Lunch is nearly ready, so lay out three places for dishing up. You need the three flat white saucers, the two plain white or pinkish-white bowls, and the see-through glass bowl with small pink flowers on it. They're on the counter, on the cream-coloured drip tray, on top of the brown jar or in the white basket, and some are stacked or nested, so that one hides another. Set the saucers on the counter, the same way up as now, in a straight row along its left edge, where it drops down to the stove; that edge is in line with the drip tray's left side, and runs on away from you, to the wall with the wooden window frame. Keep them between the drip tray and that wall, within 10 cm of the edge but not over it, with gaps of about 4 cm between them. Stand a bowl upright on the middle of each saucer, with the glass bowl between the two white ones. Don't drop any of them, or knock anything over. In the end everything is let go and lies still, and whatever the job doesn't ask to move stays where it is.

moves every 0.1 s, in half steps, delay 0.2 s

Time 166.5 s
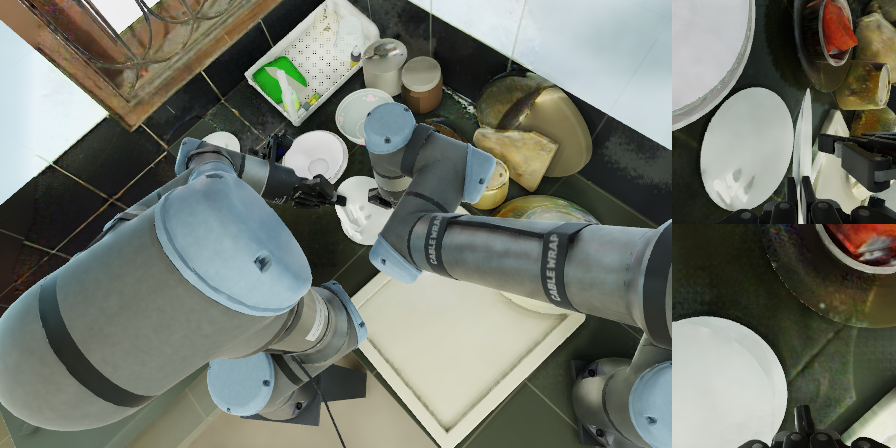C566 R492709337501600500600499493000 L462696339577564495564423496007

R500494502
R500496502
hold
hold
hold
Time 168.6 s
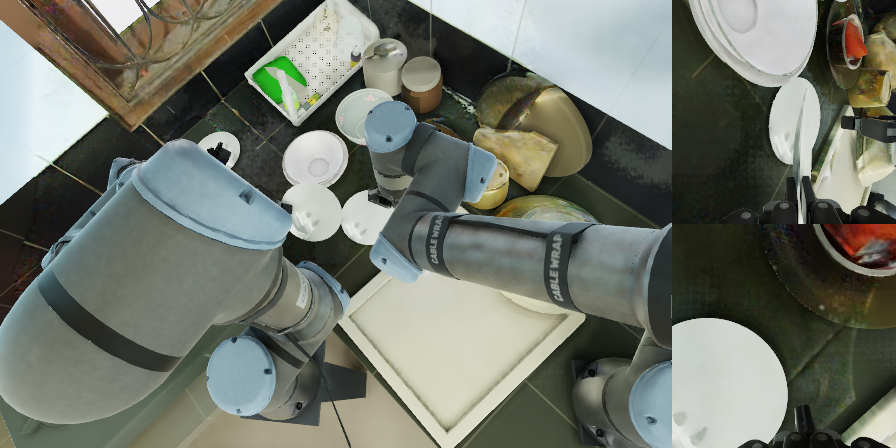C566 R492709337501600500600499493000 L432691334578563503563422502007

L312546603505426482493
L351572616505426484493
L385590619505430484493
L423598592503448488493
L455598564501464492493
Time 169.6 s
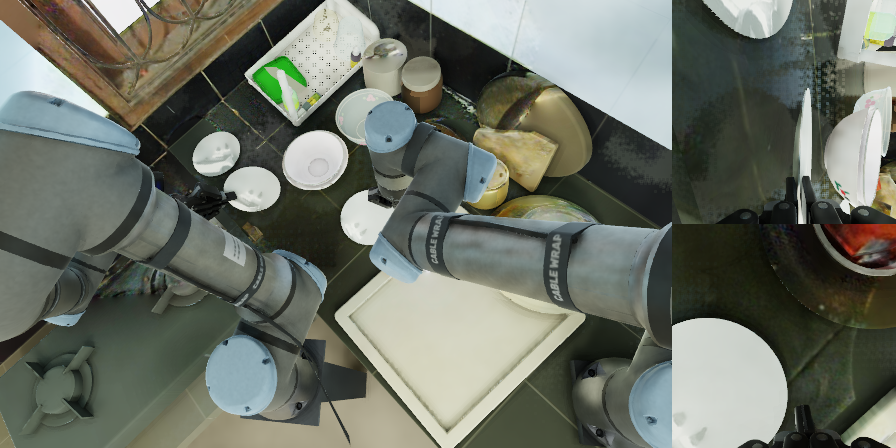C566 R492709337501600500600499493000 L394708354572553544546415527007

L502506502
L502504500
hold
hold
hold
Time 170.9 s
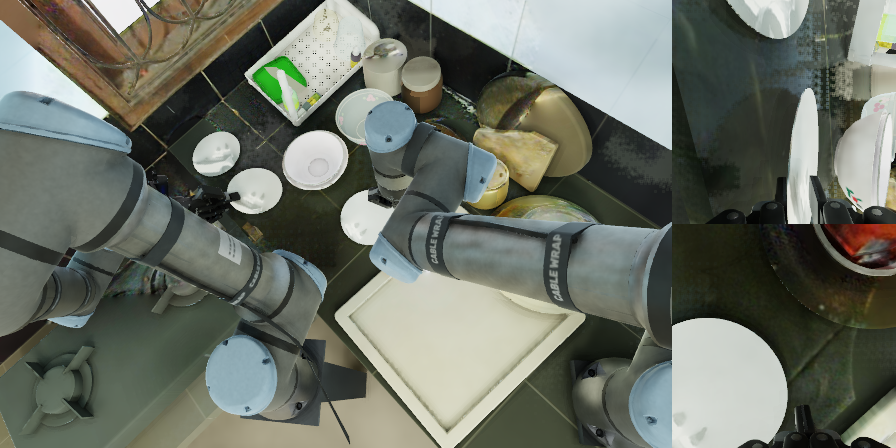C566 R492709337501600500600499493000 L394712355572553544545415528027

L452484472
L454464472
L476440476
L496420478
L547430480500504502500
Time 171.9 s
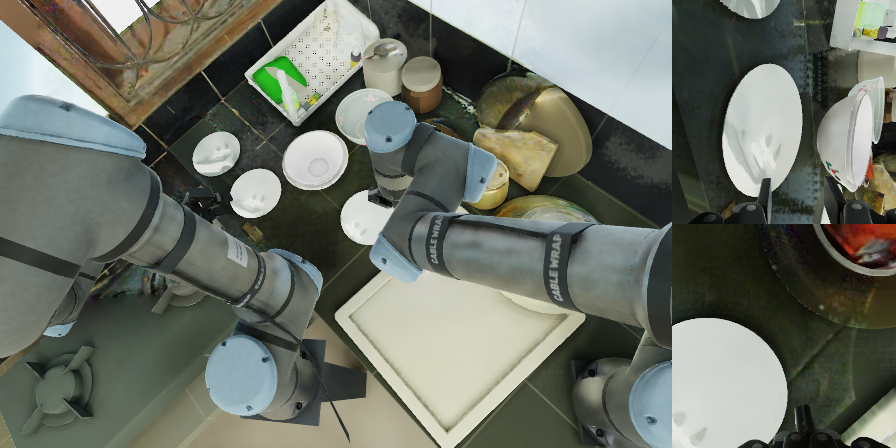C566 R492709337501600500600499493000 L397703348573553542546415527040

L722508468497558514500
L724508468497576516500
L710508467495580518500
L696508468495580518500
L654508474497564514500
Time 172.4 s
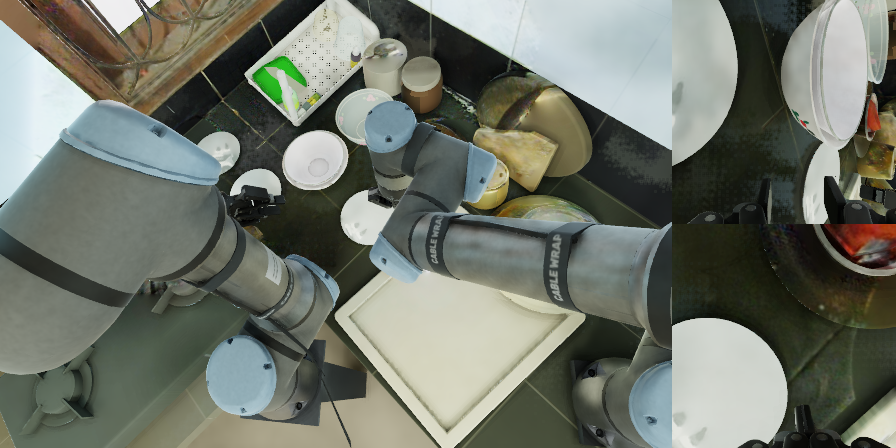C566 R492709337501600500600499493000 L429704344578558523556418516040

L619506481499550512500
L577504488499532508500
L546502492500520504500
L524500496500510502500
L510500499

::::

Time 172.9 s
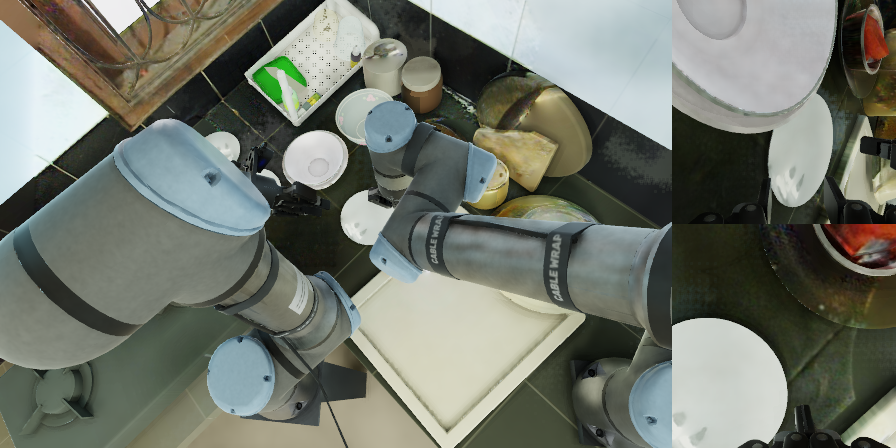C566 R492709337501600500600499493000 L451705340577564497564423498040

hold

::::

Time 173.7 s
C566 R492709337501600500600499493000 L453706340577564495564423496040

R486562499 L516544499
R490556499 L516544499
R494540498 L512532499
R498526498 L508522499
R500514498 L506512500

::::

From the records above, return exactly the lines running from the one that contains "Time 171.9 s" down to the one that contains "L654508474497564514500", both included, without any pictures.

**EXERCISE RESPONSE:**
Time 171.9 s
C566 R492709337501600500600499493000 L397703348573553542546415527040

L722508468497558514500
L724508468497576516500
L710508467495580518500
L696508468495580518500
L654508474497564514500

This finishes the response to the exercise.